Innanzi tutto a ricordarci che la libertà non va mai data per scontata ma bisogna lottare ogni giorno per non perderla con la stessa intensità con cui si è combattuto per ottenerla. Questo non può in alcun modo condurci a confondere chi ha lottato per conqiestarla e chi l’ha venduta ai tedeschi.

Non è possibile porre sullo stesso piano- nè a livello storiografico nè a livello politico - i partigiani, i soldati del nostro esercito del Regno del Sud e gli alleati che hanno combatutto per due anni per riunificare e ridare dignità all’Italia, paese martoriato, abbattuo ma mai arreso al nemico, e i cosidetti Repubblichini che commettevano nefandezze per e con i nazisti.

Qusta operazione, politica e storica, non può compiersi fintanto che i nsotri padri tramanderanno la loro memoria, i ricordi del periodo peggiore della storia italiana.

In secondo luogo non possiamo ignorare che il 25 sia cominciato un nuovo capitolo per il nostro paese che si sarebbe completato con il referendum del 2 giugno e la Costituzione di tre anni dopo. Proprio quella costituzione che oggi rischia di essere stracciata e riscritta da un costituente in fazzoletto verde e polenta.
Sono daccordissimo con quanto ha scritto Prodi sul suo blog.

Nel giugno di quest’anno - almeno penso, visto che la data non è stata ancora ufficializzata - voteremo per respingere la pessima devolution della Cdl che una parte stessa della Cdl ha già pubblicamente rinnegato.
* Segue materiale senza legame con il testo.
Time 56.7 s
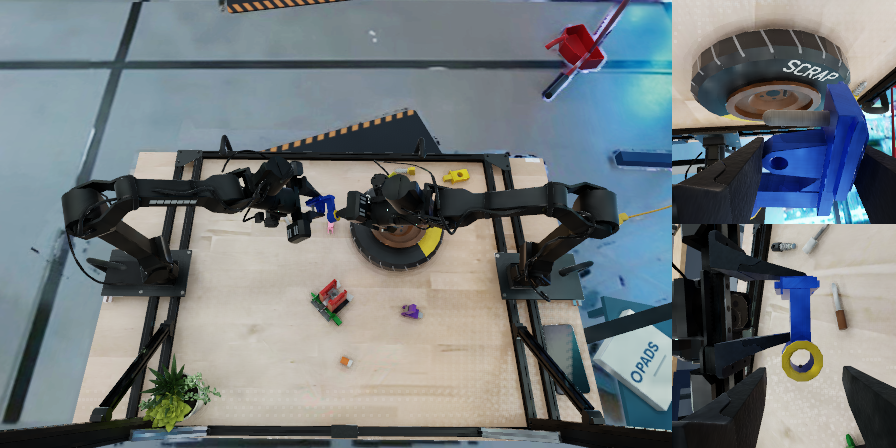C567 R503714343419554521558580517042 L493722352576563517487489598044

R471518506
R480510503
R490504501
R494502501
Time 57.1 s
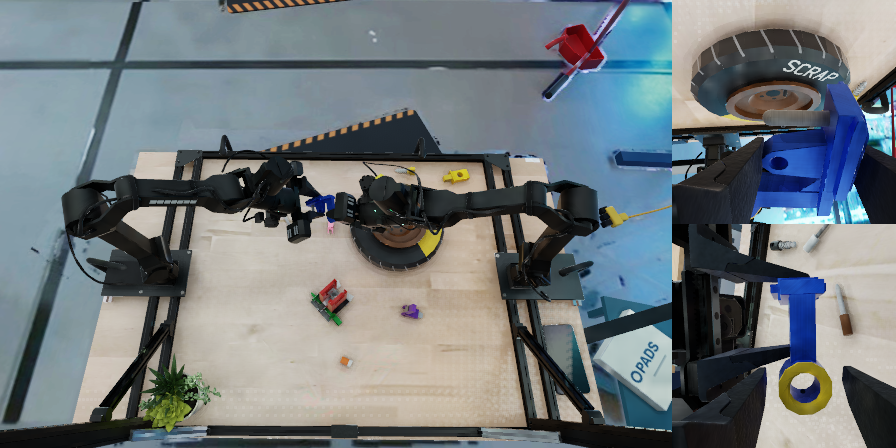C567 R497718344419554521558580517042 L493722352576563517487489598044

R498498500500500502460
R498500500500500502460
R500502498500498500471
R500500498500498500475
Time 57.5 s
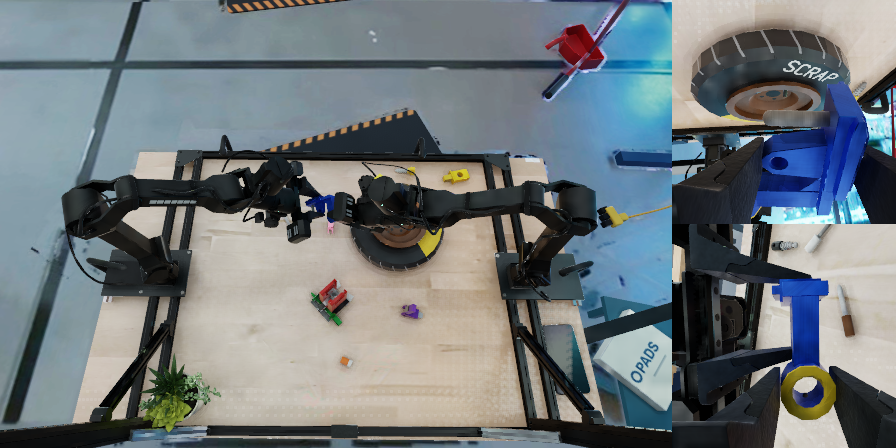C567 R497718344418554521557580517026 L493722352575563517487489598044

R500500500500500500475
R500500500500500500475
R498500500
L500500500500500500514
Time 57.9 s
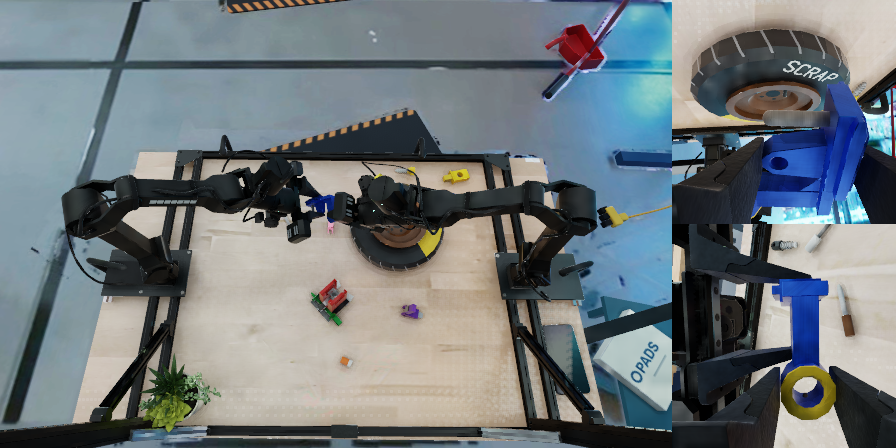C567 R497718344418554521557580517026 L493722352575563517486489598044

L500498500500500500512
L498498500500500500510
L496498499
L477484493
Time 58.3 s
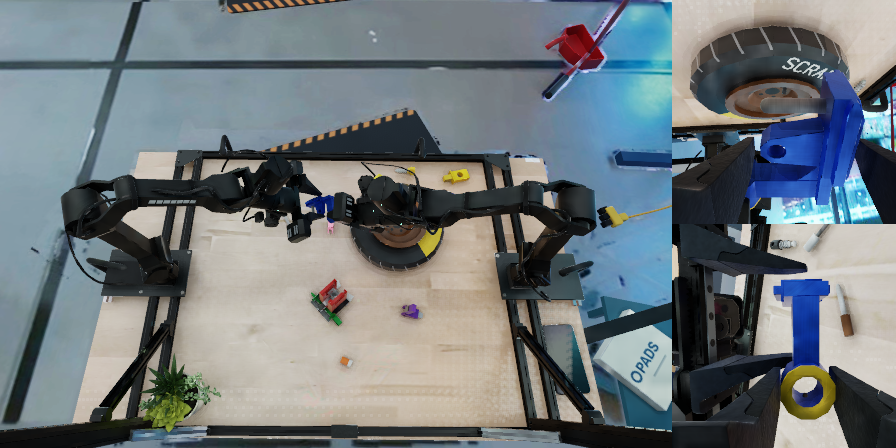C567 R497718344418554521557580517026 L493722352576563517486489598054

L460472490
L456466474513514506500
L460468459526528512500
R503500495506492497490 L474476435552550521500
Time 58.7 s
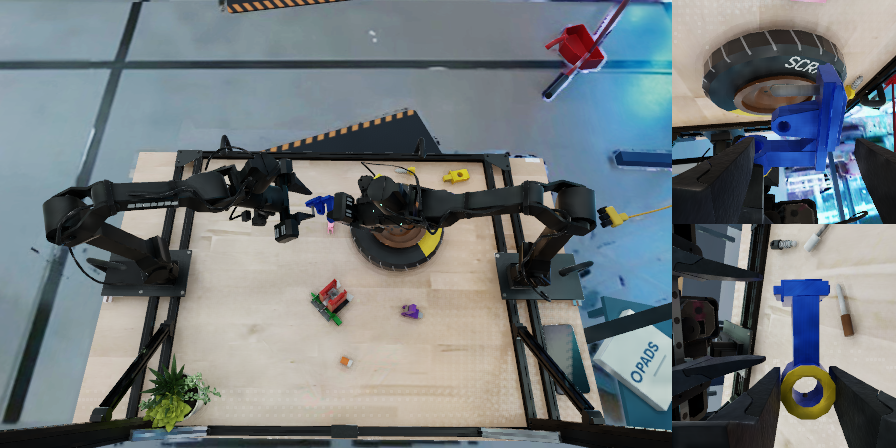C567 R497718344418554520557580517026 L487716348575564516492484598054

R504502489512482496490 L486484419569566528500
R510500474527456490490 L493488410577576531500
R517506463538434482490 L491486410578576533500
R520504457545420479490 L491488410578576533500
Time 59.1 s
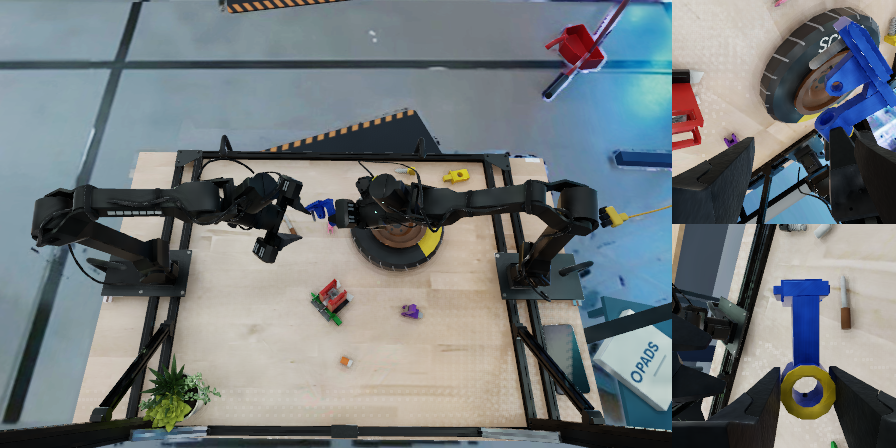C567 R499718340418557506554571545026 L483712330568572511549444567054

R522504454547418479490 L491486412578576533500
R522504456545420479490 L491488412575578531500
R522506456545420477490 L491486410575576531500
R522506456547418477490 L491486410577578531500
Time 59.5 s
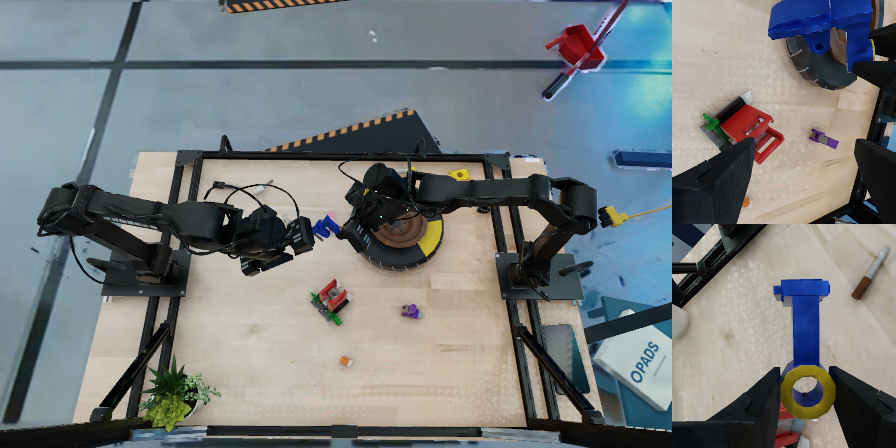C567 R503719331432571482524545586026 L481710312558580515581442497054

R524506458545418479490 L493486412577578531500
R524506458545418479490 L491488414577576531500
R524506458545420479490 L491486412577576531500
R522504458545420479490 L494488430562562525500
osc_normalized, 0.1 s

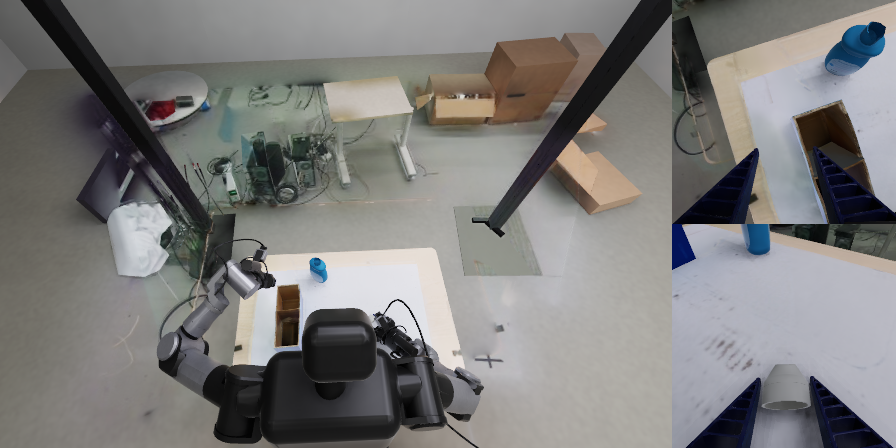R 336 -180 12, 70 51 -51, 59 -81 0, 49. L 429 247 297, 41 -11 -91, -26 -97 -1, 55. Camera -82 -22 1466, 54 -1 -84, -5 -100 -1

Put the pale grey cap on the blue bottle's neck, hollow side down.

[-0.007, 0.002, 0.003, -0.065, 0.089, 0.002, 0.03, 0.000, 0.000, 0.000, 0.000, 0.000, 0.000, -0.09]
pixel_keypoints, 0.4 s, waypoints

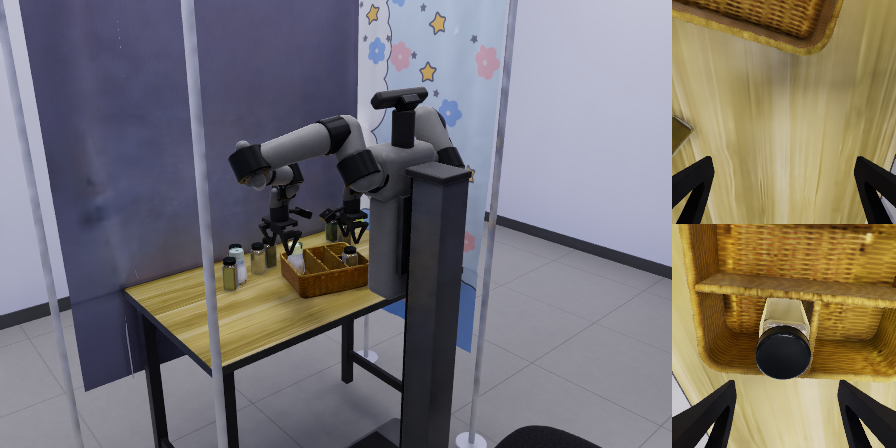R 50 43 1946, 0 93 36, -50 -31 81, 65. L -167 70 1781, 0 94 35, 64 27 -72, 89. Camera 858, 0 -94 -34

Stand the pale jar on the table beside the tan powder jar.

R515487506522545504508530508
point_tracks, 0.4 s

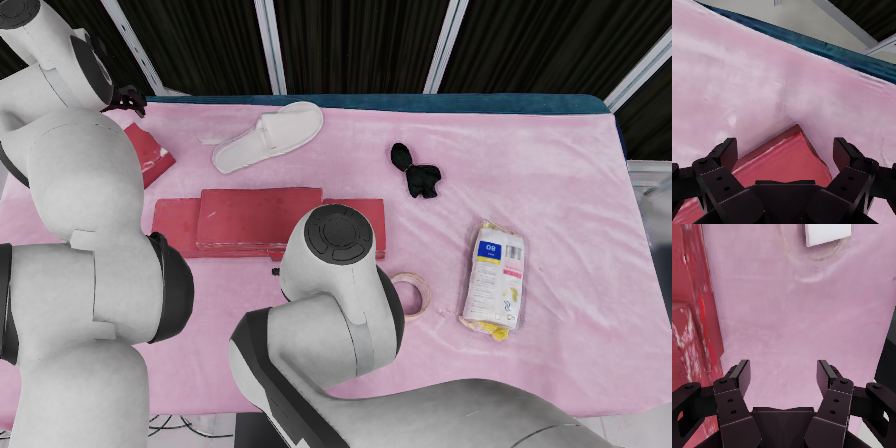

Qesta riforma ci riporterebbe ad un pericolo democratico, sconvolgendo l’equilibrio tra i poteri e dividendo gli italiani di serie A e da quelli di serie B. Il presidente del consiglio otterrebbe un potere sproporzionato ad ogni altro, mentre il presidente della repubblica sarebbe ridotto ad un notaio sovrapagato (come tutti i notai del resto). Il Senato diventerebbe una camera di serie B.
Alcune regioni si troverebbero oneri insopportabili.
Quando si cambia la carta fondamentale bisognerebbe sempre porre particolare attenzione al consenso popolare e agli equilibri di potere. Per questo la costituente ha predisposto maggioranze particolari e referendum confermativi.

Lo strumento uesta volta non può essere truccato: nessun Ruini della situazione potrà invitare i suoi elettori a non andare a votare. Questa volta gli elettori potrano scelgiere se lo vorranno, e il loro voto sarà vincolante.